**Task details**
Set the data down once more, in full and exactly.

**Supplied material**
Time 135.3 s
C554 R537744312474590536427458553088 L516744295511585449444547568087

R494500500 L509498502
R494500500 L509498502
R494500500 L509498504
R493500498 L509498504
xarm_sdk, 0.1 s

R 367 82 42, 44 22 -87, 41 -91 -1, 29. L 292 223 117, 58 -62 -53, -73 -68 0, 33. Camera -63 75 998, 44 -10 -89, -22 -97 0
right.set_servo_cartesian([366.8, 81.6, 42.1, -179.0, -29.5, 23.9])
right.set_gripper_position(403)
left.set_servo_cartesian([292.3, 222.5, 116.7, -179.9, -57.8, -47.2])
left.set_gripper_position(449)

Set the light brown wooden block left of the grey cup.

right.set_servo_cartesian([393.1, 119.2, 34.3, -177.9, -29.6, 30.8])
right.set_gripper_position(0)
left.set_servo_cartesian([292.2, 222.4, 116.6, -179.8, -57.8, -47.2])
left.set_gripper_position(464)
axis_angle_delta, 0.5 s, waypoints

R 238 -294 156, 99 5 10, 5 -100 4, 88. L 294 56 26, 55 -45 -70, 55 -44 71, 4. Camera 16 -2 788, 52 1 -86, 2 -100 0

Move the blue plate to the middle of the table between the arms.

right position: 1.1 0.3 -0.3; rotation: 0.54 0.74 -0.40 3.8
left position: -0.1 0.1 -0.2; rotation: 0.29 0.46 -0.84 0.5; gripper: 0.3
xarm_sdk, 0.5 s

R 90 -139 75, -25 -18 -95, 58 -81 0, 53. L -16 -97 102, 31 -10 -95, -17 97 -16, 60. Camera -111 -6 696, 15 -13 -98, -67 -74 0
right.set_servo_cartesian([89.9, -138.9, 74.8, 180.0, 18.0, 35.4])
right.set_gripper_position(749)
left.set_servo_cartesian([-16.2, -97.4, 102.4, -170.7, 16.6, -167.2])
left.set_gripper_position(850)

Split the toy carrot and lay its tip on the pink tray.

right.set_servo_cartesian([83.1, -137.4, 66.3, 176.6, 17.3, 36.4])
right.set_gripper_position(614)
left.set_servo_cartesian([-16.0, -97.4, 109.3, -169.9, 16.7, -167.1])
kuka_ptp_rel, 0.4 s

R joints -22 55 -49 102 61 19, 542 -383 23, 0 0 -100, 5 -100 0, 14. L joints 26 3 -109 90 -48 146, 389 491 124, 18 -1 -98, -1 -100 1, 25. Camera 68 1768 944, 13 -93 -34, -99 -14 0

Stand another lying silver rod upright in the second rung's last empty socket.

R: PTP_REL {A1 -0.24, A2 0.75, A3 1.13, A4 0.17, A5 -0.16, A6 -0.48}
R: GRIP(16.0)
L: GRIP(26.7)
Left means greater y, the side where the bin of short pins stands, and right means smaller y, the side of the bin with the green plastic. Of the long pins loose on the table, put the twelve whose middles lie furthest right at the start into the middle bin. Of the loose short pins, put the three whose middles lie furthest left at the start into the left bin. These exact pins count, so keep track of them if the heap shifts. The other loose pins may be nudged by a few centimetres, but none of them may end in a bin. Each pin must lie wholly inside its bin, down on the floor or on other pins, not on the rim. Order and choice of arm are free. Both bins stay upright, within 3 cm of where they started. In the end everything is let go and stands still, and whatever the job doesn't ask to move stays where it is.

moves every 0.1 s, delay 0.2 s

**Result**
Time 135.3 s
C554 R537744312474590536427458553088 L516744295511585449444547568087

R494500500 L509498502
R494500500 L509498502
R494500500 L509498504
R493500498 L509498504
xarm_sdk, 0.1 s

R 367 82 42, 44 22 -87, 41 -91 -1, 29. L 292 223 117, 58 -62 -53, -73 -68 0, 33. Camera -63 75 998, 44 -10 -89, -22 -97 0
right.set_servo_cartesian([366.8, 81.6, 42.1, -179.0, -29.5, 23.9])
right.set_gripper_position(403)
left.set_servo_cartesian([292.3, 222.5, 116.7, -179.9, -57.8, -47.2])
left.set_gripper_position(449)

Set the light brown wooden block left of the grey cup.

right.set_servo_cartesian([393.1, 119.2, 34.3, -177.9, -29.6, 30.8])
right.set_gripper_position(0)
left.set_servo_cartesian([292.2, 222.4, 116.6, -179.8, -57.8, -47.2])
left.set_gripper_position(464)
axis_angle_delta, 0.5 s, waypoints

R 238 -294 156, 99 5 10, 5 -100 4, 88. L 294 56 26, 55 -45 -70, 55 -44 71, 4. Camera 16 -2 788, 52 1 -86, 2 -100 0

Move the blue plate to the middle of the table between the arms.

right position: 1.1 0.3 -0.3; rotation: 0.54 0.74 -0.40 3.8
left position: -0.1 0.1 -0.2; rotation: 0.29 0.46 -0.84 0.5; gripper: 0.3
xarm_sdk, 0.5 s

R 90 -139 75, -25 -18 -95, 58 -81 0, 53. L -16 -97 102, 31 -10 -95, -17 97 -16, 60. Camera -111 -6 696, 15 -13 -98, -67 -74 0
right.set_servo_cartesian([89.9, -138.9, 74.8, 180.0, 18.0, 35.4])
right.set_gripper_position(749)
left.set_servo_cartesian([-16.2, -97.4, 102.4, -170.7, 16.6, -167.2])
left.set_gripper_position(850)

Split the toy carrot and lay its tip on the pink tray.

right.set_servo_cartesian([83.1, -137.4, 66.3, 176.6, 17.3, 36.4])
right.set_gripper_position(614)
left.set_servo_cartesian([-16.0, -97.4, 109.3, -169.9, 16.7, -167.1])
kuka_ptp_rel, 0.4 s

R joints -22 55 -49 102 61 19, 542 -383 23, 0 0 -100, 5 -100 0, 14. L joints 26 3 -109 90 -48 146, 389 491 124, 18 -1 -98, -1 -100 1, 25. Camera 68 1768 944, 13 -93 -34, -99 -14 0

Stand another lying silver rod upright in the second rung's last empty socket.

R: PTP_REL {A1 -0.24, A2 0.75, A3 1.13, A4 0.17, A5 -0.16, A6 -0.48}
R: GRIP(16.0)
L: GRIP(26.7)
Left means greater y, the side where the bin of short pins stands, and right means smaller y, the side of the bin with the green plastic. Of the long pins loose on the table, put the twelve whose middles lie furthest right at the start into the middle bin. Of the loose short pins, put the three whose middles lie furthest left at the start into the left bin. These exact pins count, so keep track of them if the heap shifts. The other loose pins may be nudged by a few centimetres, but none of them may end in a bin. Each pin must lie wholly inside its bin, down on the floor or on other pins, not on the rim. Order and choice of arm are free. Both bins stay upright, within 3 cm of where they started. In the end everything is let go and stands still, and whatever the job doesn't ask to move stays where it is.

moves every 0.1 s, delay 0.2 s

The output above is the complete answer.